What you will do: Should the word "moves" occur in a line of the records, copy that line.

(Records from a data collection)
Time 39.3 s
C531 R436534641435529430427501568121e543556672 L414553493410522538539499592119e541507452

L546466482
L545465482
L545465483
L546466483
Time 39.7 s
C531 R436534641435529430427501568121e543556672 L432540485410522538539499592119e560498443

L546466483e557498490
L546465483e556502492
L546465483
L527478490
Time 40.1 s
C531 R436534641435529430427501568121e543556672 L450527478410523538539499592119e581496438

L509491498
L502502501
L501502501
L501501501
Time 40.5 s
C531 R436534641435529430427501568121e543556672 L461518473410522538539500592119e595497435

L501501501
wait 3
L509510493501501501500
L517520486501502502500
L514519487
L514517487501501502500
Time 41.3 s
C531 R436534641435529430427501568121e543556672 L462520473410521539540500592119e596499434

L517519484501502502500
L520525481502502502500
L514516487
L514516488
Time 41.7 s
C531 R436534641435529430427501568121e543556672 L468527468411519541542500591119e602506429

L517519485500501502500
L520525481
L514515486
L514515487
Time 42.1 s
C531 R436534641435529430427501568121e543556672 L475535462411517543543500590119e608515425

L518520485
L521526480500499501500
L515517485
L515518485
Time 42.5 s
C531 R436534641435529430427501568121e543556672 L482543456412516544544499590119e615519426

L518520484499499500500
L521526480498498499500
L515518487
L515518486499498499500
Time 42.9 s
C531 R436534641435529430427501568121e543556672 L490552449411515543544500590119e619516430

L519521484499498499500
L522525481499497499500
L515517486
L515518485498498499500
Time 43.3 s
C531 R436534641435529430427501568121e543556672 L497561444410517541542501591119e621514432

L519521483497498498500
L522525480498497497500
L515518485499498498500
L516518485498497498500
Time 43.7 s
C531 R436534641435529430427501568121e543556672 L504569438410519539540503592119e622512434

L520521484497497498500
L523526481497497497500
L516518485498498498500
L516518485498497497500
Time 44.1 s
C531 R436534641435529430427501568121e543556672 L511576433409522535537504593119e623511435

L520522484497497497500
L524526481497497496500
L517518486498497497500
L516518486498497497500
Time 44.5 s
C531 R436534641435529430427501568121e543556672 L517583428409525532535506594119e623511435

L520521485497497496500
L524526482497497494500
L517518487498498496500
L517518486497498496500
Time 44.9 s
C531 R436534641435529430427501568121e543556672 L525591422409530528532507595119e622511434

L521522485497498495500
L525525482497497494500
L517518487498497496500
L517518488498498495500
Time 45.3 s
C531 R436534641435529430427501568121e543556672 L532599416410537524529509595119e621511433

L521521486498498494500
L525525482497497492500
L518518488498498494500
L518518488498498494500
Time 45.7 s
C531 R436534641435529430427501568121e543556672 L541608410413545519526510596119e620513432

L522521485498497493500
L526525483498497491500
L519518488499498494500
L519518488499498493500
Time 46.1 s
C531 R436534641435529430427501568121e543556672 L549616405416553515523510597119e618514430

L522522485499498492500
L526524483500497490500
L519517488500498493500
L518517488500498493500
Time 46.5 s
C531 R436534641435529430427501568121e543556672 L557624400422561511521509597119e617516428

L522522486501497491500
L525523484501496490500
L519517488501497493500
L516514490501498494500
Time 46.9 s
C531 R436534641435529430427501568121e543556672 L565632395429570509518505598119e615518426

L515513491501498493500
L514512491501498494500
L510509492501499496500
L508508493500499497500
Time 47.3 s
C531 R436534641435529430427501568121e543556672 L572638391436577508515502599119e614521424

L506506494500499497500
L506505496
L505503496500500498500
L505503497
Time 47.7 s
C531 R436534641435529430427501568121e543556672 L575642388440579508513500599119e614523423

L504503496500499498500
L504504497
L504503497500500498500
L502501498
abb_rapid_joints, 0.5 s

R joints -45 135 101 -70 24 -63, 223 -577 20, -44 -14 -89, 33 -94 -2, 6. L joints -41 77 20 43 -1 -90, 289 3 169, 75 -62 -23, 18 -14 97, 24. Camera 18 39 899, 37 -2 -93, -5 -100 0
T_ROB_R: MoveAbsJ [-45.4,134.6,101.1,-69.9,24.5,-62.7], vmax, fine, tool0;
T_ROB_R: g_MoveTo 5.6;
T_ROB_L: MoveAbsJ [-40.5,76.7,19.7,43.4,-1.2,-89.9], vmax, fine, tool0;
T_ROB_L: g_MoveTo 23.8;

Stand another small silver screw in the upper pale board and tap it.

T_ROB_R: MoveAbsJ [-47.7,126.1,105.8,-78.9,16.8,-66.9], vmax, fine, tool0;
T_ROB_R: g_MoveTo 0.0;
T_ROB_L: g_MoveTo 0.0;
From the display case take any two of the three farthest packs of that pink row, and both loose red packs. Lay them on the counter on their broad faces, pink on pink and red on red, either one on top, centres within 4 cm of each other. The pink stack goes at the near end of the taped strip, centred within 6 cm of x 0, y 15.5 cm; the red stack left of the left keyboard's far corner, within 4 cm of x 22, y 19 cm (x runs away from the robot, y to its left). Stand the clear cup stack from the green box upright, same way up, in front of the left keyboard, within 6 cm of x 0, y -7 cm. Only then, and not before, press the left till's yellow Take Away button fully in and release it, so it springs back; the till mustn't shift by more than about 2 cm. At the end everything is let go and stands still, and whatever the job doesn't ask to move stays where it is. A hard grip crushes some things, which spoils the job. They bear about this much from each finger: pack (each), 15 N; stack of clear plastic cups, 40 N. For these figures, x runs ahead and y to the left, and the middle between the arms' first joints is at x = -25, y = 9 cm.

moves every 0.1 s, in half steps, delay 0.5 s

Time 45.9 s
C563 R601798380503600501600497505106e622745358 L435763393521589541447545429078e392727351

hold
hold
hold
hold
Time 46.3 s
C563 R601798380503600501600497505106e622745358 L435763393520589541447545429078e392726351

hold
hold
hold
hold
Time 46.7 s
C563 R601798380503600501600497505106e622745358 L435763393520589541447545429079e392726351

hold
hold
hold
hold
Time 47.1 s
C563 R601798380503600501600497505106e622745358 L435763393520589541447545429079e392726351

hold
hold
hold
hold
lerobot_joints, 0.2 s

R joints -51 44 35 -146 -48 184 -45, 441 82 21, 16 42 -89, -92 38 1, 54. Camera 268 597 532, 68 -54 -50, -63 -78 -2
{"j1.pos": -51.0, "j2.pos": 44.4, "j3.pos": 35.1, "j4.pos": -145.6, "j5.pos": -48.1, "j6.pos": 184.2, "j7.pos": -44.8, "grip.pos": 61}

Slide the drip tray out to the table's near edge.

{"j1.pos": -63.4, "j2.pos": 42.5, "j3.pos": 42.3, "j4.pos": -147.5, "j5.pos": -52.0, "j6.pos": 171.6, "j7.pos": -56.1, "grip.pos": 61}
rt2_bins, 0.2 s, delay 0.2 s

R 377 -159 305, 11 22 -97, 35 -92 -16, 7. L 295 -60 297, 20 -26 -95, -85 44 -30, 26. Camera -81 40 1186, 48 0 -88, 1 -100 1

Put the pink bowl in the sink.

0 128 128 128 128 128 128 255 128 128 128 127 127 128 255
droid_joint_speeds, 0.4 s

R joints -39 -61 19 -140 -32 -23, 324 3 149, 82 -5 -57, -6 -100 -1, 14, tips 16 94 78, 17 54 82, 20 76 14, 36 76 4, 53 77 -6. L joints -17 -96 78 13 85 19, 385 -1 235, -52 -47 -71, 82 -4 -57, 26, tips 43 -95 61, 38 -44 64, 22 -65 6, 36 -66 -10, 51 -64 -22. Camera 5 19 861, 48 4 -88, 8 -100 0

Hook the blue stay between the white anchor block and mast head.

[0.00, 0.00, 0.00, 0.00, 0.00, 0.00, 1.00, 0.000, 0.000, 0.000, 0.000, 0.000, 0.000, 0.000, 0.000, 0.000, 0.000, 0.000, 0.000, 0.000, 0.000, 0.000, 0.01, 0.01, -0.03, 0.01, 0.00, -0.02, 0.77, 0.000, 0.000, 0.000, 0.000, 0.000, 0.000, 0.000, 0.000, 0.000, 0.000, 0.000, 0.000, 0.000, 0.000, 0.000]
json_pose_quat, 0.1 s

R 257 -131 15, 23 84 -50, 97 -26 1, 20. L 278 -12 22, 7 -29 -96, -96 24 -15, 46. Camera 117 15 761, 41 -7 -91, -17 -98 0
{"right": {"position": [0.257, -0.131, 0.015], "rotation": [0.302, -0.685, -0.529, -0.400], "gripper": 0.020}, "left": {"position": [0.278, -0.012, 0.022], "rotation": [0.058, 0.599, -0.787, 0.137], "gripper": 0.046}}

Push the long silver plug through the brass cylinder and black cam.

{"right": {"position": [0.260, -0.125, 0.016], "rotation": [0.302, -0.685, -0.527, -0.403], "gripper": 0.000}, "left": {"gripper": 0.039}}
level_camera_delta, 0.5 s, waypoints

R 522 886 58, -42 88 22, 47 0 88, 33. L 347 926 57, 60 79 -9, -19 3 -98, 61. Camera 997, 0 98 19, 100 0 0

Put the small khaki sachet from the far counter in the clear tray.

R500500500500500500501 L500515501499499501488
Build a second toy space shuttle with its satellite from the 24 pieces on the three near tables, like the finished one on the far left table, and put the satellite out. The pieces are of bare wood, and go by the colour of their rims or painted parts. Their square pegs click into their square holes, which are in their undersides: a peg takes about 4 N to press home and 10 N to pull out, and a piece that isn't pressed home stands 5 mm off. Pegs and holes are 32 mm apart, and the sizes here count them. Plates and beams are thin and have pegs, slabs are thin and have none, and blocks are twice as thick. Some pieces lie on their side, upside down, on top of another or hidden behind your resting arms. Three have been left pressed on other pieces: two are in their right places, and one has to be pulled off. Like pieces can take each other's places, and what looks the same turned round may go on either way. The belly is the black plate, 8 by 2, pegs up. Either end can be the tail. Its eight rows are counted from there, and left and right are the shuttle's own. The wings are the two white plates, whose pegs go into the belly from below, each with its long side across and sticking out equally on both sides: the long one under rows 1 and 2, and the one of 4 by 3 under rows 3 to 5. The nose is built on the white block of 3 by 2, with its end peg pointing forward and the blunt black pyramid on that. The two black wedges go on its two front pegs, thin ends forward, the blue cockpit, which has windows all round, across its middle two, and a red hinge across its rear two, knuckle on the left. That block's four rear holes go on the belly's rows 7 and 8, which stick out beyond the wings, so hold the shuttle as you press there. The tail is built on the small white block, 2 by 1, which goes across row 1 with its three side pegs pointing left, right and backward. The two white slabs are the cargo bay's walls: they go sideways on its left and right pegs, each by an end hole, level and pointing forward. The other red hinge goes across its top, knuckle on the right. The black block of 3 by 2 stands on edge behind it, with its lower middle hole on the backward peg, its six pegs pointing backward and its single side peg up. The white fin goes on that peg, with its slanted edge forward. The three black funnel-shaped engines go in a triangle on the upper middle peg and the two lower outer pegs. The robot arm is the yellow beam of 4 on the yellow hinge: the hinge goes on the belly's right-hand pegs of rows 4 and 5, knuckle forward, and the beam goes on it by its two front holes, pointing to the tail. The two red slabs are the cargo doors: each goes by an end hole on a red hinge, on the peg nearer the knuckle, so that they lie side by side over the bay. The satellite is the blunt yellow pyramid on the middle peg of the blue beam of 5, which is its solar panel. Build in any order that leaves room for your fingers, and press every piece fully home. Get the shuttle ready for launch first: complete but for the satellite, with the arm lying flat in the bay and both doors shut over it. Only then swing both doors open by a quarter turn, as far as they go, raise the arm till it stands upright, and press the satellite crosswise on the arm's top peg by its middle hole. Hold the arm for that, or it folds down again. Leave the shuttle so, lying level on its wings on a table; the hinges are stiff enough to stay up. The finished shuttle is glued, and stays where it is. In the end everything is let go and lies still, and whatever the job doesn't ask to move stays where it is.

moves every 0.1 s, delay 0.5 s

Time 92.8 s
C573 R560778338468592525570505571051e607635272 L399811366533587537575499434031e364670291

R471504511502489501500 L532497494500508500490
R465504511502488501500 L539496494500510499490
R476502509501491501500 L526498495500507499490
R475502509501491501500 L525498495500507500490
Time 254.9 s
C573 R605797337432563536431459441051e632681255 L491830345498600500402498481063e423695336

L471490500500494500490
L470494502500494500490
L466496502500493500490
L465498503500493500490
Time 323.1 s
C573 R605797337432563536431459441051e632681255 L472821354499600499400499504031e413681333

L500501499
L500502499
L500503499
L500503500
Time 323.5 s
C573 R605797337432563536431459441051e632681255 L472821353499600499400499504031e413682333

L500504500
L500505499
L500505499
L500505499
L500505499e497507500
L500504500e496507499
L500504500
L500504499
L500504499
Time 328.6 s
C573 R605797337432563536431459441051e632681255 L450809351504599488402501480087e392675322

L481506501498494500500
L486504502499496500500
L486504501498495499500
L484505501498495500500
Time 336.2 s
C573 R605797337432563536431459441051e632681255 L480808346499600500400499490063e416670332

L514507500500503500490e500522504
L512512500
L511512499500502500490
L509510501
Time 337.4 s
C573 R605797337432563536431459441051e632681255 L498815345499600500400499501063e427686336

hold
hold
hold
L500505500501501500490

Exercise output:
moves every 0.1 s, in half steps, delay 0.5 s
moves every 0.1 s, delay 0.5 s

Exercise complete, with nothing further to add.